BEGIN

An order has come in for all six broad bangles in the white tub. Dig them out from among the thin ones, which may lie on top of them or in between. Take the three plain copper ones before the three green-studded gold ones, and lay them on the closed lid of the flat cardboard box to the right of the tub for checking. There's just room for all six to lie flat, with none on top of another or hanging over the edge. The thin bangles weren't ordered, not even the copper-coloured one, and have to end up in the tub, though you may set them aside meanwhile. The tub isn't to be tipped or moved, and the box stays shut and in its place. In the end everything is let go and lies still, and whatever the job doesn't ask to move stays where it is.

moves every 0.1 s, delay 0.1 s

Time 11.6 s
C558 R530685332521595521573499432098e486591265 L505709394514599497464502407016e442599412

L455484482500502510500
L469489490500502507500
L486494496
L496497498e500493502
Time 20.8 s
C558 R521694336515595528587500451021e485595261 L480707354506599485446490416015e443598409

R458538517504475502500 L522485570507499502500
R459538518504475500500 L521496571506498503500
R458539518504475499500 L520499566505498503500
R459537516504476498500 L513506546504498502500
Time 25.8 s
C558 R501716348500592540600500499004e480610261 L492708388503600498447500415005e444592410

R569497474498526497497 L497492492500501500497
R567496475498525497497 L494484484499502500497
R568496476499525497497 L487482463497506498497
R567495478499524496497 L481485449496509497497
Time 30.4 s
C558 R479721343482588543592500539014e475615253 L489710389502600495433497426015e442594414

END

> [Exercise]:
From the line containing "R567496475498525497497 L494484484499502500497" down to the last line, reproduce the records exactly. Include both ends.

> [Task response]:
R567496475498525497497 L494484484499502500497
R568496476499525497497 L487482463497506498497
R567495478499524496497 L481485449496509497497
Time 30.4 s
C558 R479721343482588543592500539014e475615253 L489710389502600495433497426015e442594414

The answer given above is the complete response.